The defense clamped so tightly around UNC’s neck that UNC would often throw passes before checking to see if defenders were there. The shots, that earlier fell as assuredly as did the rain all weekend, now strayed like wild dogs.
Meanwhile Notre Dame, like some body-switch comedy, had taken over. They hit shots, finished in transition, made all of their free throws. Jerian Grant, the man who should have been ACC Player of the Year, played like it. Vasturia and Connaughton traded threes. Notre Dame, for seven solid minutes, whipped Carolina’s ass as thoroughly as anyone had in decades.
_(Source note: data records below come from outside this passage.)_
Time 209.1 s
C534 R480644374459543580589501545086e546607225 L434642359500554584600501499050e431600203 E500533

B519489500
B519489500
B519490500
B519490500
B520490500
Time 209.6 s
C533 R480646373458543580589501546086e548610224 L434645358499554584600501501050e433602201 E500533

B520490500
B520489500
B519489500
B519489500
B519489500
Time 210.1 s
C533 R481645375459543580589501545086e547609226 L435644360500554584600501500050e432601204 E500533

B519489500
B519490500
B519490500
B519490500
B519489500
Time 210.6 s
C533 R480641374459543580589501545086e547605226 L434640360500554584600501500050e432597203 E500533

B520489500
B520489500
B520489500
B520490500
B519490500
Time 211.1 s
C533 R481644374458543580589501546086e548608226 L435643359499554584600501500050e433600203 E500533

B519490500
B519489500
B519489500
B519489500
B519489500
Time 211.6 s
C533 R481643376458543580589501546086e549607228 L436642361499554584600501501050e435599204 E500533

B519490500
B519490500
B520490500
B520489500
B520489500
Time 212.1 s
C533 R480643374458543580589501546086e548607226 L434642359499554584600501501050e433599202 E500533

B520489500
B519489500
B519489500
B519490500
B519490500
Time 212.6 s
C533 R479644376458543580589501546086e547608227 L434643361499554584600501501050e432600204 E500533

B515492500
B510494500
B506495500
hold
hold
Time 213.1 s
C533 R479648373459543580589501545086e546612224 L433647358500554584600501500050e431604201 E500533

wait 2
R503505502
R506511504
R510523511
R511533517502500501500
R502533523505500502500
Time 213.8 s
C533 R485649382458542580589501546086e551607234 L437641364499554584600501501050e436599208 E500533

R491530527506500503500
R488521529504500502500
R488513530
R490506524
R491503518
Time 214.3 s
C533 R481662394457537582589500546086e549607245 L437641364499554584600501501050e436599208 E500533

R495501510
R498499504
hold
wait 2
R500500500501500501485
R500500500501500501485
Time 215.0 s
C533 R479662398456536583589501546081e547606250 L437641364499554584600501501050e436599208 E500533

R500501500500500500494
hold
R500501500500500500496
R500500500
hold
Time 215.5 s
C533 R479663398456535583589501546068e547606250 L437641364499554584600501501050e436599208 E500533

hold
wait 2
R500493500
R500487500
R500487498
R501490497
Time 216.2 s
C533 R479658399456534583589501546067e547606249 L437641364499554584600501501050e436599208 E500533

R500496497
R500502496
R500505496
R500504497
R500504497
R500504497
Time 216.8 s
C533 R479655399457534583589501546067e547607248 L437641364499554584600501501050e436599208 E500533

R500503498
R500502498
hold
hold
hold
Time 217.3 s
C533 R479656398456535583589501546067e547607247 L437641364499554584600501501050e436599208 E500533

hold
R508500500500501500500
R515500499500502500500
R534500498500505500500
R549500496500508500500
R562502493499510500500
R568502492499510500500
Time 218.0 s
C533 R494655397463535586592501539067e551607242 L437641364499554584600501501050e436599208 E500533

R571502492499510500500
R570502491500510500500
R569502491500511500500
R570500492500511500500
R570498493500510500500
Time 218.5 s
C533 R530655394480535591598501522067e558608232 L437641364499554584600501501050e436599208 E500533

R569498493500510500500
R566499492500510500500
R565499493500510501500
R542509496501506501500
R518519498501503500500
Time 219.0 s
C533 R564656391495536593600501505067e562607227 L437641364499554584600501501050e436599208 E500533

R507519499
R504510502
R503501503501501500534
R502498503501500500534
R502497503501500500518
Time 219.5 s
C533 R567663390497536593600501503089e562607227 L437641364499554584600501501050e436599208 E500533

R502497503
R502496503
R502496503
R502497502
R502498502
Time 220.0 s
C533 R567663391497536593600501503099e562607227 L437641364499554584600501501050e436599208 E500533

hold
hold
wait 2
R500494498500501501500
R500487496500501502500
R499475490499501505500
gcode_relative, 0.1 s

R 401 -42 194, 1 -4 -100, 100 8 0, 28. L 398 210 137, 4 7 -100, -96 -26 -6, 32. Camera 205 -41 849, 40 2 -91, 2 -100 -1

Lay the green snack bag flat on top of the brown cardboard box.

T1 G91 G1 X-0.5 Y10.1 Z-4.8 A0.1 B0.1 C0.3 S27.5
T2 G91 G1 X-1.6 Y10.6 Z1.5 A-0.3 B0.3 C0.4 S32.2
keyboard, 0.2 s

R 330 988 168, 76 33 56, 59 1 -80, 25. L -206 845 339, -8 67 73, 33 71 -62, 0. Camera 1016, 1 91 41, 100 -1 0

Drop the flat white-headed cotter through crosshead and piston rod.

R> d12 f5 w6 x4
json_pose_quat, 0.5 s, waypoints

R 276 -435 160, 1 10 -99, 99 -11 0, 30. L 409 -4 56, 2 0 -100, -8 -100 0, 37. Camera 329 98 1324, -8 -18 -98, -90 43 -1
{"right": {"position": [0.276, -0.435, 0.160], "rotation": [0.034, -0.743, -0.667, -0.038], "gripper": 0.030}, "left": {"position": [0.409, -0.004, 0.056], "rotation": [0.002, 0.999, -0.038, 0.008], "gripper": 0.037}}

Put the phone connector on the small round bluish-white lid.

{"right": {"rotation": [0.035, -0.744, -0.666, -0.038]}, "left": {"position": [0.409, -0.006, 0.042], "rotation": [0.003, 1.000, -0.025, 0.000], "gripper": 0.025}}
That backyard crowd stood in stunned silence.
All told, in 6:42, Notre Dame had gone on a 22-2 run more dazzling than any I’ve seen in an ACC Tournament. After a UNC timeout, they scored 4 more. They went from 9 down to 14 up, a 26-3 difference.
Any two fans could have conversed with one another from across the stadium when the bands were silent. The dozens of Notre Dame fans in attendance beamed, but not too proudly. This was not their backyard.
Instead, they waited for the fans to stream out. They waited for the confetti. They waited, like they had for decades, for everything to make sense. This was their first conference championship, so they had to do it right.
Brey walked right up to Grant, his captain so to speak, and hugged him as the clock ran out. They cut down both nets, and carried their trophy into the press room, faces lit up in front of a still-stunned group of mostly local reporters.
When Mike Brey spoke, he did so with adulation unlike any he’d ever experienced.
Grant said of the run to defeat UNC: “I really didn’t know what happened. We were down 7 or 9. Next thing I know I looked and we were up 3. It was kind of a blur.”
That’s what it takes to win the ACC tournaments: a disregard for location, opponents, gods and numbers. Grant, Connaughton and Brey were all smiles as they sat behind the trophy. They’d never done this before, but they acted like they’d been there all along. As the tournament moves to Washington DC, Brooklyn and Charlotte over the next few years, who knows if they will be there again?
All Brey knows now is that he got his asterisk and no amount of second-guessing can strip him of it.